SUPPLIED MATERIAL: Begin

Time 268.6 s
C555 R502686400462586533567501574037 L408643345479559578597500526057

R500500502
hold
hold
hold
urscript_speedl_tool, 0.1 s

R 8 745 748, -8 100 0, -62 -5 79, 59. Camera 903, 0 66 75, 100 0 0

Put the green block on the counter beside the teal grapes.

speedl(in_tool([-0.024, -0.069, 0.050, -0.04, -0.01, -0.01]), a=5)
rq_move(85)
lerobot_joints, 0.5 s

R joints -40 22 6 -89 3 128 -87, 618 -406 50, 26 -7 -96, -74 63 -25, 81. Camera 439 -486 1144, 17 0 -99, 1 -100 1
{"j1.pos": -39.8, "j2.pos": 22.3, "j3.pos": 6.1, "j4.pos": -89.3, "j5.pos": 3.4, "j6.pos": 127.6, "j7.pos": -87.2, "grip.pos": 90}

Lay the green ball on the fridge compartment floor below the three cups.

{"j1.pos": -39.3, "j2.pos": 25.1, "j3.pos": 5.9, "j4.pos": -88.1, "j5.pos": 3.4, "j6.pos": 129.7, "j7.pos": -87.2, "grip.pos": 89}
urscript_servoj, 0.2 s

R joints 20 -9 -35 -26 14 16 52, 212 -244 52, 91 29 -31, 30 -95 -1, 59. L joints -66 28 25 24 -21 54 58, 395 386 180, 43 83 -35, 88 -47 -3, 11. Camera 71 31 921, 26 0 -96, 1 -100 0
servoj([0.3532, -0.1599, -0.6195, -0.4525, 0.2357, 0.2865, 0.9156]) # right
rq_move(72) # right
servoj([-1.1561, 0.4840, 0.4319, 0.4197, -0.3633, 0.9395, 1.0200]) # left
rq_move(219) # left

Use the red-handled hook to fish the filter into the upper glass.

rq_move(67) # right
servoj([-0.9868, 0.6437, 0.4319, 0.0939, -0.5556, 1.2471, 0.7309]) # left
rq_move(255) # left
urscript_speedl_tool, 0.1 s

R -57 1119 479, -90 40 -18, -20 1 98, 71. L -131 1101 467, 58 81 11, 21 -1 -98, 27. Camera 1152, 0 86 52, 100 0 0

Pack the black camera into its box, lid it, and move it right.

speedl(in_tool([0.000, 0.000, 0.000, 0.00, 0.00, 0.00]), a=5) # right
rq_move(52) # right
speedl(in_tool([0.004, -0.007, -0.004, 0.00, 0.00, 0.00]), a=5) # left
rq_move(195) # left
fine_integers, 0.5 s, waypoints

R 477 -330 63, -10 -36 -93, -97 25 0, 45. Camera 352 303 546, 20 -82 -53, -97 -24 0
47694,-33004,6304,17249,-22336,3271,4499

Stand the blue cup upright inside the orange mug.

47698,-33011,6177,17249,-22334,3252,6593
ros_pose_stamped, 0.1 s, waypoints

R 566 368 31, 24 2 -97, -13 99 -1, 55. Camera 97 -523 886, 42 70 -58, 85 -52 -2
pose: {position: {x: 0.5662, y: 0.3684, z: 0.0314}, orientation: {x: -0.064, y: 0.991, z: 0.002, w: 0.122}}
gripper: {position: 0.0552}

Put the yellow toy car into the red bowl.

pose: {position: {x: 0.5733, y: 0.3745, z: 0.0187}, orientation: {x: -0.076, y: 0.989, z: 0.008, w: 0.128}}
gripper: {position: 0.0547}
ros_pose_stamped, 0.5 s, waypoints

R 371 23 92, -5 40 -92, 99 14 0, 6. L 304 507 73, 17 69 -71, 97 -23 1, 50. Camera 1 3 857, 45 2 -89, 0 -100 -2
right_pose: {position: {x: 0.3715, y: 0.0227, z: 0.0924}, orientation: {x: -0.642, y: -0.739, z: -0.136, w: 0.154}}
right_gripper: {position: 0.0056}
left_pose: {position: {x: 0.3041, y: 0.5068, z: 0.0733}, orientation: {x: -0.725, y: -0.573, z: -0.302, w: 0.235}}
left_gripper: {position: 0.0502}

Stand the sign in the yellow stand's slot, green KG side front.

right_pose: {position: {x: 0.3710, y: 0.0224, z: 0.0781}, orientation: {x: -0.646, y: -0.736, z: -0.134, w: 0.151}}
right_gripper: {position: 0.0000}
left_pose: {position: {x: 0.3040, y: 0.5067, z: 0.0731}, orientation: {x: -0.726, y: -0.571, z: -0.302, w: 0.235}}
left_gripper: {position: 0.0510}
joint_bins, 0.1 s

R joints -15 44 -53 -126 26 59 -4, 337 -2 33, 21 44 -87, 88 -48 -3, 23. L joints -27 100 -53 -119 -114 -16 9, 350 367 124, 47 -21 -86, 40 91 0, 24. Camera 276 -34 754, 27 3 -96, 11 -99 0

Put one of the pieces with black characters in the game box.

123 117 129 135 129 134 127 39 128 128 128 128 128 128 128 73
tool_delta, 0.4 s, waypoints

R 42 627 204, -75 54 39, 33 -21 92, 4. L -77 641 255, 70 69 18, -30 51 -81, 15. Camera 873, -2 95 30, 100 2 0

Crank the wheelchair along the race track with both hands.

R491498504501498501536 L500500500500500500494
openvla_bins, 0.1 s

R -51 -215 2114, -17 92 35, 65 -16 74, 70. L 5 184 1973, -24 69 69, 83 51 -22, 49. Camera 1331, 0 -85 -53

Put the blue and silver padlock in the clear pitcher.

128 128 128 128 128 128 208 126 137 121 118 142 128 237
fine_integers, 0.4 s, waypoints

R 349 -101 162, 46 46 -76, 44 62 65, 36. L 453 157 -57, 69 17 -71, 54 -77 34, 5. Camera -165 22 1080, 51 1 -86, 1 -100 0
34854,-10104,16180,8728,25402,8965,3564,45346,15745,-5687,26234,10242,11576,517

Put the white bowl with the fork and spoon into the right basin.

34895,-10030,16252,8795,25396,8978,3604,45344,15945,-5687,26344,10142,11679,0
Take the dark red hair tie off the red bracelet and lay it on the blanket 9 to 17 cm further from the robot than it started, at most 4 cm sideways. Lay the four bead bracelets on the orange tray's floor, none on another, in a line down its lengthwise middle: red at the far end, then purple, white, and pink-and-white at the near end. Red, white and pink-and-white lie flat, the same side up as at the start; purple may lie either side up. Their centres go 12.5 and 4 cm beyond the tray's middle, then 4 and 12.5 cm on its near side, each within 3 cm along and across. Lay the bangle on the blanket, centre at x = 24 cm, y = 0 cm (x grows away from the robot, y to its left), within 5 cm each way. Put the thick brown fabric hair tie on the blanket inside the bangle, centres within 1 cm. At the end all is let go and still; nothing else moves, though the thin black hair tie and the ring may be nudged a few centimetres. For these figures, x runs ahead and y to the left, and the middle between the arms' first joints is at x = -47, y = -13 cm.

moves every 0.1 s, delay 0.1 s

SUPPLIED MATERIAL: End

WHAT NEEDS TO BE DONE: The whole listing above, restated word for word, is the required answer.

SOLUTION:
Time 268.6 s
C555 R502686400462586533567501574037 L408643345479559578597500526057

R500500502
hold
hold
hold
urscript_speedl_tool, 0.1 s

R 8 745 748, -8 100 0, -62 -5 79, 59. Camera 903, 0 66 75, 100 0 0

Put the green block on the counter beside the teal grapes.

speedl(in_tool([-0.024, -0.069, 0.050, -0.04, -0.01, -0.01]), a=5)
rq_move(85)
lerobot_joints, 0.5 s

R joints -40 22 6 -89 3 128 -87, 618 -406 50, 26 -7 -96, -74 63 -25, 81. Camera 439 -486 1144, 17 0 -99, 1 -100 1
{"j1.pos": -39.8, "j2.pos": 22.3, "j3.pos": 6.1, "j4.pos": -89.3, "j5.pos": 3.4, "j6.pos": 127.6, "j7.pos": -87.2, "grip.pos": 90}

Lay the green ball on the fridge compartment floor below the three cups.

{"j1.pos": -39.3, "j2.pos": 25.1, "j3.pos": 5.9, "j4.pos": -88.1, "j5.pos": 3.4, "j6.pos": 129.7, "j7.pos": -87.2, "grip.pos": 89}
urscript_servoj, 0.2 s

R joints 20 -9 -35 -26 14 16 52, 212 -244 52, 91 29 -31, 30 -95 -1, 59. L joints -66 28 25 24 -21 54 58, 395 386 180, 43 83 -35, 88 -47 -3, 11. Camera 71 31 921, 26 0 -96, 1 -100 0
servoj([0.3532, -0.1599, -0.6195, -0.4525, 0.2357, 0.2865, 0.9156]) # right
rq_move(72) # right
servoj([-1.1561, 0.4840, 0.4319, 0.4197, -0.3633, 0.9395, 1.0200]) # left
rq_move(219) # left

Use the red-handled hook to fish the filter into the upper glass.

rq_move(67) # right
servoj([-0.9868, 0.6437, 0.4319, 0.0939, -0.5556, 1.2471, 0.7309]) # left
rq_move(255) # left
urscript_speedl_tool, 0.1 s

R -57 1119 479, -90 40 -18, -20 1 98, 71. L -131 1101 467, 58 81 11, 21 -1 -98, 27. Camera 1152, 0 86 52, 100 0 0

Pack the black camera into its box, lid it, and move it right.

speedl(in_tool([0.000, 0.000, 0.000, 0.00, 0.00, 0.00]), a=5) # right
rq_move(52) # right
speedl(in_tool([0.004, -0.007, -0.004, 0.00, 0.00, 0.00]), a=5) # left
rq_move(195) # left
fine_integers, 0.5 s, waypoints

R 477 -330 63, -10 -36 -93, -97 25 0, 45. Camera 352 303 546, 20 -82 -53, -97 -24 0
47694,-33004,6304,17249,-22336,3271,4499

Stand the blue cup upright inside the orange mug.

47698,-33011,6177,17249,-22334,3252,6593
ros_pose_stamped, 0.1 s, waypoints

R 566 368 31, 24 2 -97, -13 99 -1, 55. Camera 97 -523 886, 42 70 -58, 85 -52 -2
pose: {position: {x: 0.5662, y: 0.3684, z: 0.0314}, orientation: {x: -0.064, y: 0.991, z: 0.002, w: 0.122}}
gripper: {position: 0.0552}

Put the yellow toy car into the red bowl.

pose: {position: {x: 0.5733, y: 0.3745, z: 0.0187}, orientation: {x: -0.076, y: 0.989, z: 0.008, w: 0.128}}
gripper: {position: 0.0547}
ros_pose_stamped, 0.5 s, waypoints

R 371 23 92, -5 40 -92, 99 14 0, 6. L 304 507 73, 17 69 -71, 97 -23 1, 50. Camera 1 3 857, 45 2 -89, 0 -100 -2
right_pose: {position: {x: 0.3715, y: 0.0227, z: 0.0924}, orientation: {x: -0.642, y: -0.739, z: -0.136, w: 0.154}}
right_gripper: {position: 0.0056}
left_pose: {position: {x: 0.3041, y: 0.5068, z: 0.0733}, orientation: {x: -0.725, y: -0.573, z: -0.302, w: 0.235}}
left_gripper: {position: 0.0502}

Stand the sign in the yellow stand's slot, green KG side front.

right_pose: {position: {x: 0.3710, y: 0.0224, z: 0.0781}, orientation: {x: -0.646, y: -0.736, z: -0.134, w: 0.151}}
right_gripper: {position: 0.0000}
left_pose: {position: {x: 0.3040, y: 0.5067, z: 0.0731}, orientation: {x: -0.726, y: -0.571, z: -0.302, w: 0.235}}
left_gripper: {position: 0.0510}
joint_bins, 0.1 s

R joints -15 44 -53 -126 26 59 -4, 337 -2 33, 21 44 -87, 88 -48 -3, 23. L joints -27 100 -53 -119 -114 -16 9, 350 367 124, 47 -21 -86, 40 91 0, 24. Camera 276 -34 754, 27 3 -96, 11 -99 0

Put one of the pieces with black characters in the game box.

123 117 129 135 129 134 127 39 128 128 128 128 128 128 128 73
tool_delta, 0.4 s, waypoints

R 42 627 204, -75 54 39, 33 -21 92, 4. L -77 641 255, 70 69 18, -30 51 -81, 15. Camera 873, -2 95 30, 100 2 0

Crank the wheelchair along the race track with both hands.

R491498504501498501536 L500500500500500500494
openvla_bins, 0.1 s

R -51 -215 2114, -17 92 35, 65 -16 74, 70. L 5 184 1973, -24 69 69, 83 51 -22, 49. Camera 1331, 0 -85 -53

Put the blue and silver padlock in the clear pitcher.

128 128 128 128 128 128 208 126 137 121 118 142 128 237
fine_integers, 0.4 s, waypoints

R 349 -101 162, 46 46 -76, 44 62 65, 36. L 453 157 -57, 69 17 -71, 54 -77 34, 5. Camera -165 22 1080, 51 1 -86, 1 -100 0
34854,-10104,16180,8728,25402,8965,3564,45346,15745,-5687,26234,10242,11576,517

Put the white bowl with the fork and spoon into the right basin.

34895,-10030,16252,8795,25396,8978,3604,45344,15945,-5687,26344,10142,11679,0
Take the dark red hair tie off the red bracelet and lay it on the blanket 9 to 17 cm further from the robot than it started, at most 4 cm sideways. Lay the four bead bracelets on the orange tray's floor, none on another, in a line down its lengthwise middle: red at the far end, then purple, white, and pink-and-white at the near end. Red, white and pink-and-white lie flat, the same side up as at the start; purple may lie either side up. Their centres go 12.5 and 4 cm beyond the tray's middle, then 4 and 12.5 cm on its near side, each within 3 cm along and across. Lay the bangle on the blanket, centre at x = 24 cm, y = 0 cm (x grows away from the robot, y to its left), within 5 cm each way. Put the thick brown fabric hair tie on the blanket inside the bangle, centres within 1 cm. At the end all is let go and still; nothing else moves, though the thin black hair tie and the ring may be nudged a few centimetres. For these figures, x runs ahead and y to the left, and the middle between the arms' first joints is at x = -47, y = -13 cm.

moves every 0.1 s, delay 0.1 s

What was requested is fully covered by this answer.